In order to strengthen the risk taking procedure and the definition of the operational limits, the Parent Company technical structures have prepared a set of Guidelines in order to guide the management of the insurance and investment risks.

These Guidelines require each Group Company to prepare and update on ongoing basis an Operational Limits Handbook (OLH) related to the risk taking activity. The OLH is submitted to the Risk Committee and has to be approved by the Top Management. Moreover each Group Company is required to prepare in accordance with a standard template and send to the Parent Company a reporting, to monitor the level of compliance with the limits and principles.  

2.1 - The Risk Management process

The Risk Management process allows the ongoing identification, evaluation and management of all risks, taking into account the changes in the nature and size of the business and in the market environment.

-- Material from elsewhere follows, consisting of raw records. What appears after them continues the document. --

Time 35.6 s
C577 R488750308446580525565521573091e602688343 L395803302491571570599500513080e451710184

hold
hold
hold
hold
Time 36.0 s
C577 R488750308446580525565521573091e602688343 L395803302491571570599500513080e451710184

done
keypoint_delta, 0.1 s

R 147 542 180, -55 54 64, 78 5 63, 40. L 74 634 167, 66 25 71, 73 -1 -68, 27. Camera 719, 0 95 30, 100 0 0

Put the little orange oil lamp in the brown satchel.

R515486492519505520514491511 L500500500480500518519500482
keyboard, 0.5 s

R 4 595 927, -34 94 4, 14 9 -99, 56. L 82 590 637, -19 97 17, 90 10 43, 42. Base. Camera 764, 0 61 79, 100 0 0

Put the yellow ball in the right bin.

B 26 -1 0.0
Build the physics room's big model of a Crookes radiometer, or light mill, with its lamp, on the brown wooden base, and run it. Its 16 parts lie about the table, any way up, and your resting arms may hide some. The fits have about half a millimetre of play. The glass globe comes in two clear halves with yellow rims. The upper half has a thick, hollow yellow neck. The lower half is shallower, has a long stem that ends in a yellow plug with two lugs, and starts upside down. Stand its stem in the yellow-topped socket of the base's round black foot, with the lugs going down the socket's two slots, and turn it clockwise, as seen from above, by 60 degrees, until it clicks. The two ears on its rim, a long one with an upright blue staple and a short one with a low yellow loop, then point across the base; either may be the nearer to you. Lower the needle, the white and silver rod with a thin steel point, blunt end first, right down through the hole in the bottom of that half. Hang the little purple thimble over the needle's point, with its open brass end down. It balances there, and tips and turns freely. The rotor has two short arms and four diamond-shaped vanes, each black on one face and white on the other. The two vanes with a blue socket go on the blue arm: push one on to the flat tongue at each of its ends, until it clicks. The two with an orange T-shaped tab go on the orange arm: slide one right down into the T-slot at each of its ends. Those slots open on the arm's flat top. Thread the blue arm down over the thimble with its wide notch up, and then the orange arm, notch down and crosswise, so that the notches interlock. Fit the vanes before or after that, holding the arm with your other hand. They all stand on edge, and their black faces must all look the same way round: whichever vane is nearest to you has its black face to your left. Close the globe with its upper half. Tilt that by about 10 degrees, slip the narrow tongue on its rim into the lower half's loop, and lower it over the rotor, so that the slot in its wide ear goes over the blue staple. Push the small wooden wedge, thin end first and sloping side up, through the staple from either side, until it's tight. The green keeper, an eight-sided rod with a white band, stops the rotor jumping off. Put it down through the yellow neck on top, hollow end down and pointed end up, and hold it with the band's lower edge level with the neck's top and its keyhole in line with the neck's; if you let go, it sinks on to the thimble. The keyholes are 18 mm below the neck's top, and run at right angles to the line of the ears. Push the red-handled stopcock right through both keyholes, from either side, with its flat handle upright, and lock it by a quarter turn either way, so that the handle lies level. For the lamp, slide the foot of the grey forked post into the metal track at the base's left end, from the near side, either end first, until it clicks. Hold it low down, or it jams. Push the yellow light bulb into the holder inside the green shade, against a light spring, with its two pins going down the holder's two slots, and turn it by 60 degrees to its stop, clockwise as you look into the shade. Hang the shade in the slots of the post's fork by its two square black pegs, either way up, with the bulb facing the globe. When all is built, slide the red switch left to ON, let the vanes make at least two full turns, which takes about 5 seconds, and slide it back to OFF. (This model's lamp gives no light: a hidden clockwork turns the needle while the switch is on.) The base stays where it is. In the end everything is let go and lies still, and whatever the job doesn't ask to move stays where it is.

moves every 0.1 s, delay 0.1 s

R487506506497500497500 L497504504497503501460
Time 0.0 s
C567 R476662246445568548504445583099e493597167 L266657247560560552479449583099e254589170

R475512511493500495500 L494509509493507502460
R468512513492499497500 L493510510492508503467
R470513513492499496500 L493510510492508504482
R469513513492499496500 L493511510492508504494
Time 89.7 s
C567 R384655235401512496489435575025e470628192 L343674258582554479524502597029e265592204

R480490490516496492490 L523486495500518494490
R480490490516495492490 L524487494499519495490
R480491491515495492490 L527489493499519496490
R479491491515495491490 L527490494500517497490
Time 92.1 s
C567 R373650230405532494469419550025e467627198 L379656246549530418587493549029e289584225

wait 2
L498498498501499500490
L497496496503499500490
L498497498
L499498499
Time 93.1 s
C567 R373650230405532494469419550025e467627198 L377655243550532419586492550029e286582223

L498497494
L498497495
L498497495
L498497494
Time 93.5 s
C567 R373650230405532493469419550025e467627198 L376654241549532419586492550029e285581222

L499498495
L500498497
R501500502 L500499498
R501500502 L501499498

This process is structured into the following phases: 

  • Risk identification and evaluation methodology definition: to define suitable principles and quantitatively or qualitatively methodologies to identify, classify and evaluate risks;
  • Risk Strategy: to define the Company risk attitude and assign, on consistent and integrated basis risk targets and operating limits to the Operating Units;
  • Risks taking:  to take risks that the Company is willing to accept according to all the Policies and Guidelines which define principles and/ or operating limits that guide the undertaking of risks;
  • Risks assessment: to assess and adequately measure both the risks the Company is exposed to and their potential impacts on the capital;
  • Risk monitoring: to monitor and control the risk exposures, the risk profile, and the implementation of Policies and Guidelines for all relevant levels;
  • Risk mitigation: to identify and implement adequate mitigation initiatives in order to take back  the risk profile within the planned one;
  • Risk Reporting: to develop effective reporting on the Company risk profile and risk exposures, both for internal and external stakeholders and to supervisory authorities.